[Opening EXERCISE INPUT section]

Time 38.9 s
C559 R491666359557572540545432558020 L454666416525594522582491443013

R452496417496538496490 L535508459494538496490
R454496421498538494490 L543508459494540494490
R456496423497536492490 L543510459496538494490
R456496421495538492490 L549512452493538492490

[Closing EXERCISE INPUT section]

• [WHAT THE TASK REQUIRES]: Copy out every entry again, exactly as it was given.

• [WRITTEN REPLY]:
Time 38.9 s
C559 R491666359557572540545432558020 L454666416525594522582491443013

R452496417496538496490 L535508459494538496490
R454496421498538494490 L543508459494540494490
R456496423497536492490 L543510459496538494490
R456496421495538492490 L549512452493538492490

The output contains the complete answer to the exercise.